Ideally, we would need a similar set-up with multiple GCC versions on a ARM64 machine.

torognes commented 10 months ago

I understand why the warning appears when compiling the code in sha1.c, but I think the problem will never arise due to the program logic. The code checks the length of the input and never reads more than the allowed number of bytes.

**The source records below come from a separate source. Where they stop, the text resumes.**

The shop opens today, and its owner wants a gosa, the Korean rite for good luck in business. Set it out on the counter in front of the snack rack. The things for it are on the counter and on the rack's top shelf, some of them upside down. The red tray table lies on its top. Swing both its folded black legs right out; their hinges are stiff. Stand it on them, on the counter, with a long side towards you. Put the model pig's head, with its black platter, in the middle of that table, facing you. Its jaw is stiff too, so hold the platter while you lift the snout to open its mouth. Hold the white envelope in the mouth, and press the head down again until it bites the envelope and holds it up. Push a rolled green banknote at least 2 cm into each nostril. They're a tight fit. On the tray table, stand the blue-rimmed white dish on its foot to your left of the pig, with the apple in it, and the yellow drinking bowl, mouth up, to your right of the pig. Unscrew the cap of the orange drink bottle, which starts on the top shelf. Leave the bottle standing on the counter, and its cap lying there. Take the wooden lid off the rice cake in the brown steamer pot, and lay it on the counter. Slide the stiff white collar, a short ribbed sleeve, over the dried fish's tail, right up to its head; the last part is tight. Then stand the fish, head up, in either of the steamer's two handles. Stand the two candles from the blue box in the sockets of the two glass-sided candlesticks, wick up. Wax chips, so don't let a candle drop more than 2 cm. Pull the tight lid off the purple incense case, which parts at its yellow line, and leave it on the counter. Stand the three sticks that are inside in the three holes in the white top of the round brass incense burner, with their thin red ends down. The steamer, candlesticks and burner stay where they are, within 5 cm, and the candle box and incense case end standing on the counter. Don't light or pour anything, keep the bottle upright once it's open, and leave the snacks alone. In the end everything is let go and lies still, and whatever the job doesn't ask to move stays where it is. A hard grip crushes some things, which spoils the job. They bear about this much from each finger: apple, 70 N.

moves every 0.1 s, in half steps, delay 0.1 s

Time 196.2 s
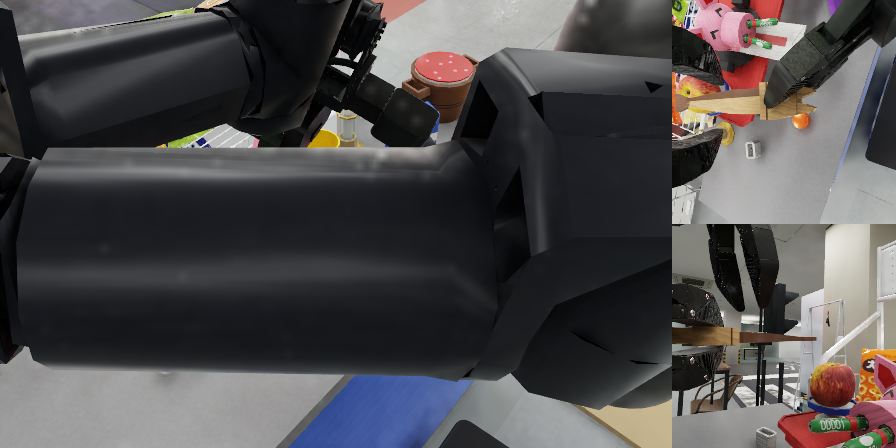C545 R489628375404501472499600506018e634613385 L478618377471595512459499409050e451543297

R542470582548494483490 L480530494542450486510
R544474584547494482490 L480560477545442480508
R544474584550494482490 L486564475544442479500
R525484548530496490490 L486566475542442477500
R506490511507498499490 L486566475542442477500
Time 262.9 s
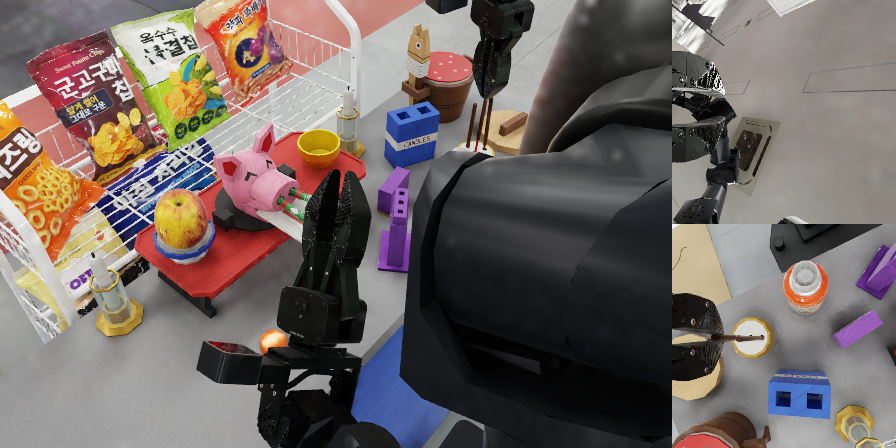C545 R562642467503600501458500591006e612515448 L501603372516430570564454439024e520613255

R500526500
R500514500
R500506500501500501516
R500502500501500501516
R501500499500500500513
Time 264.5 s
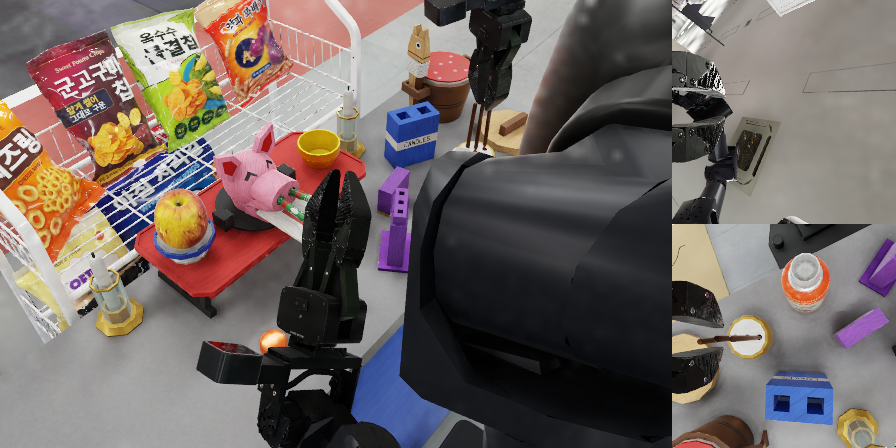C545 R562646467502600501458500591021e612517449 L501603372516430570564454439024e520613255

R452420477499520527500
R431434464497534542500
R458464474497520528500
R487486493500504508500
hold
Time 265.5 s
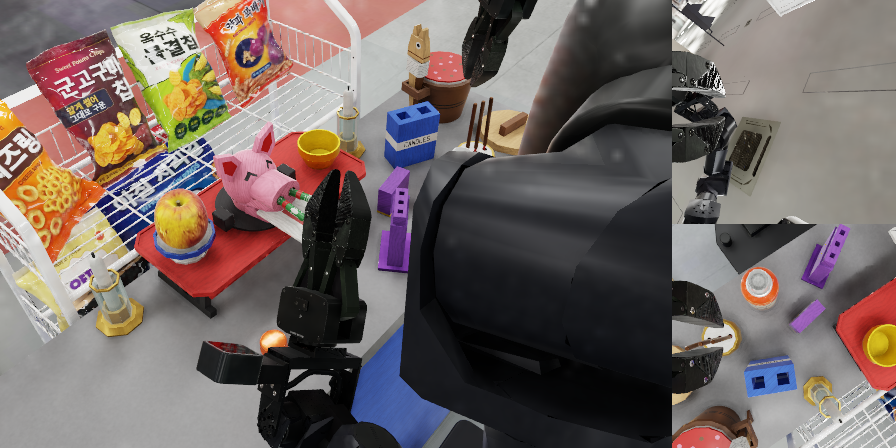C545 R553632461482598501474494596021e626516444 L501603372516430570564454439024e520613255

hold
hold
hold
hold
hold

I am reluctant to change the code, but we could turn off the warning just for the affected lines (line 245 and onwards) in sha1.c like this:

#pragma GCC diagnostic push
#pragma GCC diagnostic ignored "-Wstringop-overread"
    SHA1_Update(context, (uint8_t *)"\200", 1);
    while ((context->count[0] & 504) != 448) {
        SHA1_Update(context, (uint8_t *)"\0", 1);
    }
#pragma GCC diagnostic pop

This may however cause a warning with old compilers that do not understand this PRAGMA or does not support the -Wstringop-overread option.

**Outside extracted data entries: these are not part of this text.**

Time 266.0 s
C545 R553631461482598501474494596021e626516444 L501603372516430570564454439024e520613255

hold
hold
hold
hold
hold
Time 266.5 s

If the code should be changed we could create two 64-byte buffers containing a single relevant byte each. The first one is the octal \200 character (equal to 128 in decimal) which is used as the first character in a padding of the buffer, and the other is just zero used as padding the rest.

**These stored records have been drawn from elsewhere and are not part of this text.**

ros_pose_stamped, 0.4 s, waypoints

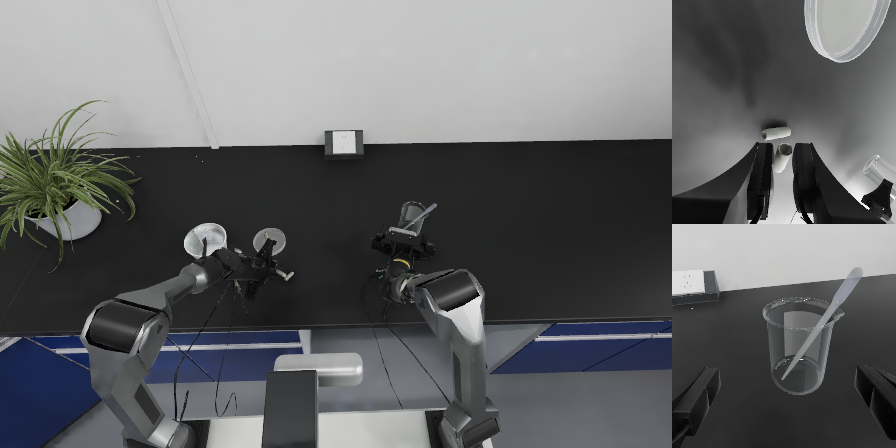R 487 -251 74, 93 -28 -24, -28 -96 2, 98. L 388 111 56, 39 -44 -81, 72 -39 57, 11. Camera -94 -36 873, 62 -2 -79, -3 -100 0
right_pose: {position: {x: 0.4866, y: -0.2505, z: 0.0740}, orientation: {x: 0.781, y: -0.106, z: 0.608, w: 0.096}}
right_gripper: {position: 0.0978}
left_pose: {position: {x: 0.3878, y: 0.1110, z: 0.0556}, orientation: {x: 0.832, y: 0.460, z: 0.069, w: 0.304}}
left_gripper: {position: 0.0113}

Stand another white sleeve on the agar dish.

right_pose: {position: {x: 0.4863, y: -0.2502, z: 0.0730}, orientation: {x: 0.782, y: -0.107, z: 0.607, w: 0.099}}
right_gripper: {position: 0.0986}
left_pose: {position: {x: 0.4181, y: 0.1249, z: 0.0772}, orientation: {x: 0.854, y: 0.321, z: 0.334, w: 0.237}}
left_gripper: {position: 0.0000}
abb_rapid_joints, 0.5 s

torognes commented 10 months ago

Alternatively, we could change the code like this:

diff --git a/src/sha1.c b/src/sha1.c
index 6a52be7..a071abd 100644
--- a/src/sha1.c
+++ b/src/sha1.c
@@ -237,14 +237,21 @@ void SHA1_Final(SHA1_CTX* context, uint8_t digest[SHA1_DIGEST_SIZE])
 {
     uint32_t i;
     uint8_t  finalcount[8];
+    uint8_t padding_buffer[64];
+
+    for (i = 0; i < 64; i++) {
+      padding_buffer[i] = 0;
+    }

     for (i = 0; i < 8; i++) {
         finalcount[i] = (unsigned char)((context->count[(i >= 4 ? 0 : 1)]
          >> ((3-(i & 3)) * 8) ) & 255);  /* Endian independent */
     }
-    SHA1_Update(context, (uint8_t *)"\200", 1);
+    padding_buffer[0] = 0x80;
+    SHA1_Update(context, padding_buffer, 1);
+    padding_buffer[0] = 0x00;
     while ((context->count[0] & 504) != 448) {
-        SHA1_Update(context, (uint8_t *)"\0", 1);
+        SHA1_Update(context, padding_buffer, 1);
     }
     SHA1_Update(context, finalcount, 8);  /* Should cause a SHA1_Transform() */
     for (i = 0; i < SHA1_DIGEST_SIZE; i++) {

Must be tested too see that the sha1 digests are identical.